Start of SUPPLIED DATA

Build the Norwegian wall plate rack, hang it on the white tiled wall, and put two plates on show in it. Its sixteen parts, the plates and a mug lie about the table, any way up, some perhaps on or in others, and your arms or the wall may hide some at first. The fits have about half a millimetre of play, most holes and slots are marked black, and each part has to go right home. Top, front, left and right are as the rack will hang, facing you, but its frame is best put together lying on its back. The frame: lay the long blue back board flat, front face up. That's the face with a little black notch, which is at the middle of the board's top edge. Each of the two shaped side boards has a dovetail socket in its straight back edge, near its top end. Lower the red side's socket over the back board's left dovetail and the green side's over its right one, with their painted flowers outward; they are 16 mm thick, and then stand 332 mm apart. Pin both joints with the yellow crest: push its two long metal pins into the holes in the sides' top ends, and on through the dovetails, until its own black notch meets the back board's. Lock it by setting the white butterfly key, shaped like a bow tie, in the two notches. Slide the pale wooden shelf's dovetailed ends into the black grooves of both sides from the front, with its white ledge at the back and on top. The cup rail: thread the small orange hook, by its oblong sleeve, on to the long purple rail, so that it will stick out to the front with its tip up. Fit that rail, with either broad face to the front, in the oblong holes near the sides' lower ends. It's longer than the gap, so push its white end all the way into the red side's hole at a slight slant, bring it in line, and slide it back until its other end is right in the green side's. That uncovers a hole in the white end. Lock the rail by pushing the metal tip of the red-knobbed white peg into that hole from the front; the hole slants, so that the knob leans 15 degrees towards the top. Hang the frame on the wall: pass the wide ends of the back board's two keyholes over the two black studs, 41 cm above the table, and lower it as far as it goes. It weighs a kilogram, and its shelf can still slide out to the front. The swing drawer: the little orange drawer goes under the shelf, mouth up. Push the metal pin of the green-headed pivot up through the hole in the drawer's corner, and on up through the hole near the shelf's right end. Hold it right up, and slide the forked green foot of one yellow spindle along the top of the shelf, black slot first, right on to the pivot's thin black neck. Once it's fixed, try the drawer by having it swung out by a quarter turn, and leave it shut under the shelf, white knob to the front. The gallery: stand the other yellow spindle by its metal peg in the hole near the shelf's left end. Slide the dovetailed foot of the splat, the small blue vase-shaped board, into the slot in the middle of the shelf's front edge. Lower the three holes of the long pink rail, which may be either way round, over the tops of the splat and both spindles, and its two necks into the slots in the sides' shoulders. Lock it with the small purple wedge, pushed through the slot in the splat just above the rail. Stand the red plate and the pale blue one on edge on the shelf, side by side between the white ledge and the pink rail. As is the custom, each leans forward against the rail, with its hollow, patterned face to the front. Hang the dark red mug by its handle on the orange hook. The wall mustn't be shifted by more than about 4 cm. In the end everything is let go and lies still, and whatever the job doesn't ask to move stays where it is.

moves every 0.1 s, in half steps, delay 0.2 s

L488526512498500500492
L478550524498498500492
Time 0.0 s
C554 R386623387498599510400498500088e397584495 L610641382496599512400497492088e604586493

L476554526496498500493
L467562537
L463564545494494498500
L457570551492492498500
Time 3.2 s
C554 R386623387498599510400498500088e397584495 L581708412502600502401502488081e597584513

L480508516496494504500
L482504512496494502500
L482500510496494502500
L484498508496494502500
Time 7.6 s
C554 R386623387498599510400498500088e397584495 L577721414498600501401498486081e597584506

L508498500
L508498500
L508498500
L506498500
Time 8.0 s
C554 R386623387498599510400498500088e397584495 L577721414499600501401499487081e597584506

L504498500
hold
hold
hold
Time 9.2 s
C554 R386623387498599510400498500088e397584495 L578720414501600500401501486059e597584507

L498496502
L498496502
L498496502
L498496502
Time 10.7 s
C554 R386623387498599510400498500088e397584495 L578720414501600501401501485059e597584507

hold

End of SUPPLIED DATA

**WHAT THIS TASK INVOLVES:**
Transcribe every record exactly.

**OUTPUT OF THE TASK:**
Build the Norwegian wall plate rack, hang it on the white tiled wall, and put two plates on show in it. Its sixteen parts, the plates and a mug lie about the table, any way up, some perhaps on or in others, and your arms or the wall may hide some at first. The fits have about half a millimetre of play, most holes and slots are marked black, and each part has to go right home. Top, front, left and right are as the rack will hang, facing you, but its frame is best put together lying on its back. The frame: lay the long blue back board flat, front face up. That's the face with a little black notch, which is at the middle of the board's top edge. Each of the two shaped side boards has a dovetail socket in its straight back edge, near its top end. Lower the red side's socket over the back board's left dovetail and the green side's over its right one, with their painted flowers outward; they are 16 mm thick, and then stand 332 mm apart. Pin both joints with the yellow crest: push its two long metal pins into the holes in the sides' top ends, and on through the dovetails, until its own black notch meets the back board's. Lock it by setting the white butterfly key, shaped like a bow tie, in the two notches. Slide the pale wooden shelf's dovetailed ends into the black grooves of both sides from the front, with its white ledge at the back and on top. The cup rail: thread the small orange hook, by its oblong sleeve, on to the long purple rail, so that it will stick out to the front with its tip up. Fit that rail, with either broad face to the front, in the oblong holes near the sides' lower ends. It's longer than the gap, so push its white end all the way into the red side's hole at a slight slant, bring it in line, and slide it back until its other end is right in the green side's. That uncovers a hole in the white end. Lock the rail by pushing the metal tip of the red-knobbed white peg into that hole from the front; the hole slants, so that the knob leans 15 degrees towards the top. Hang the frame on the wall: pass the wide ends of the back board's two keyholes over the two black studs, 41 cm above the table, and lower it as far as it goes. It weighs a kilogram, and its shelf can still slide out to the front. The swing drawer: the little orange drawer goes under the shelf, mouth up. Push the metal pin of the green-headed pivot up through the hole in the drawer's corner, and on up through the hole near the shelf's right end. Hold it right up, and slide the forked green foot of one yellow spindle along the top of the shelf, black slot first, right on to the pivot's thin black neck. Once it's fixed, try the drawer by having it swung out by a quarter turn, and leave it shut under the shelf, white knob to the front. The gallery: stand the other yellow spindle by its metal peg in the hole near the shelf's left end. Slide the dovetailed foot of the splat, the small blue vase-shaped board, into the slot in the middle of the shelf's front edge. Lower the three holes of the long pink rail, which may be either way round, over the tops of the splat and both spindles, and its two necks into the slots in the sides' shoulders. Lock it with the small purple wedge, pushed through the slot in the splat just above the rail. Stand the red plate and the pale blue one on edge on the shelf, side by side between the white ledge and the pink rail. As is the custom, each leans forward against the rail, with its hollow, patterned face to the front. Hang the dark red mug by its handle on the orange hook. The wall mustn't be shifted by more than about 4 cm. In the end everything is let go and lies still, and whatever the job doesn't ask to move stays where it is.

moves every 0.1 s, in half steps, delay 0.2 s

L488526512498500500492
L478550524498498500492
Time 0.0 s
C554 R386623387498599510400498500088e397584495 L610641382496599512400497492088e604586493

L476554526496498500493
L467562537
L463564545494494498500
L457570551492492498500
Time 3.2 s
C554 R386623387498599510400498500088e397584495 L581708412502600502401502488081e597584513

L480508516496494504500
L482504512496494502500
L482500510496494502500
L484498508496494502500
Time 7.6 s
C554 R386623387498599510400498500088e397584495 L577721414498600501401498486081e597584506

L508498500
L508498500
L508498500
L506498500
Time 8.0 s
C554 R386623387498599510400498500088e397584495 L577721414499600501401499487081e597584506

L504498500
hold
hold
hold
Time 9.2 s
C554 R386623387498599510400498500088e397584495 L578720414501600500401501486059e597584507

L498496502
L498496502
L498496502
L498496502
Time 10.7 s
C554 R386623387498599510400498500088e397584495 L578720414501600501401501485059e597584507

hold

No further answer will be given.